When faced with a credit crunch, you can either force the banks to recapitalise, or can try to fix some of the symptoms. Today, Merkel is going to meet with industrialists who complain about credit shortages, and they are most likely to focus on some pseudo-schemes to help some lobbyists without solving the problem. Under discussion, according to Frankfurter Allgemeine, is a giant SIV-type structure, where the state-owned KfW bank provides guarantees to a credit portfolio of banks, which cannot be trade likely asset-backed securities, and thus have to remain on the banks’ balance sheet, but at a reduced valuation – due to the guarantee. In other words, the scheme reduces the riskiness of the assets – and thus gives banks more room for maneuver to make new loans.

 

Munchau on a V-shaped recovery

In his column in FT Deutschland, Wolfgang Munchau writes that a V-shaped recovery is very unlikely to occur in Germany for two reasons.
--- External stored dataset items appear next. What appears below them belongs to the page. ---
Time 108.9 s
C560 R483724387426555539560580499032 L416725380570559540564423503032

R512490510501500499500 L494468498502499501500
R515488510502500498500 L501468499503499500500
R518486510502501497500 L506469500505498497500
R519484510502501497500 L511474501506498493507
The first is the real effective exchange rate that has been appreciating at an extreme pace, a trend that get worse as the US dollar weakens. The second is the continued under-capitalisation of German banks, which puts the country into a position of a permanent credit crunch. The optimal policy response in such a situation is a grand bank recapitalisation scheme – based on bank closures, nationalisation, forced mergers – and a much more aggressive exchange rate policy, especially in respect of countries like China that have recently devalued against the euro.

 

 

Tito Boeri on the Italian budget

Writing in Lavoce, Tito Boeri gave a very critical assessment of Giulio Tremonti’s 2010 budget. There is are €8bn in funds, to be earmarked for tax cuts and spending – a line item known in Italy as manovra – so it is not a consolidating budget. It is not a budget that contains new ideas, it is not even a conservative budget, as it opens several new spending taps that might be difficult to close later. But worst of all, this is once again a budget that fails to address the issue of poverty in Italy, a country in which 3m people are considered to fall below the poverty line. Boeri proposes a number of ideas to help fight poverty.

 

Petis on competitive devaluations

Michael Petis, writing in the FT, warns about the effects of competitive devaluations on global trade, after last week’s devaluation by Vietnam, and in view of China’s continued dollar peg. Once again it seems we are going to make the same mistake. “Countries that can expand their share of global demand by competitive devaluations are seeking to do so. Countries that cannot will almost certainly consider more direct forms of intervention. We should worry. Without serious global co-ordination, in which the US and Europe forswear protectionism in exchange for significant appreciation of undervalued currencies, rising tariffs appear inevitable.”

 

The end of Buiter

So there goes another blog. Willem Buiter is about join Citigroup as chief economist, and will thus stop blogging and start writing columns. ”Academics have no duty other than to state the truth as they see it - to ’speak truth to power’.  This gives them the ability to be undiplomatic, blunt, tactless and outspoken in ways that are unacceptable in the wider world - the world of grown-ups.”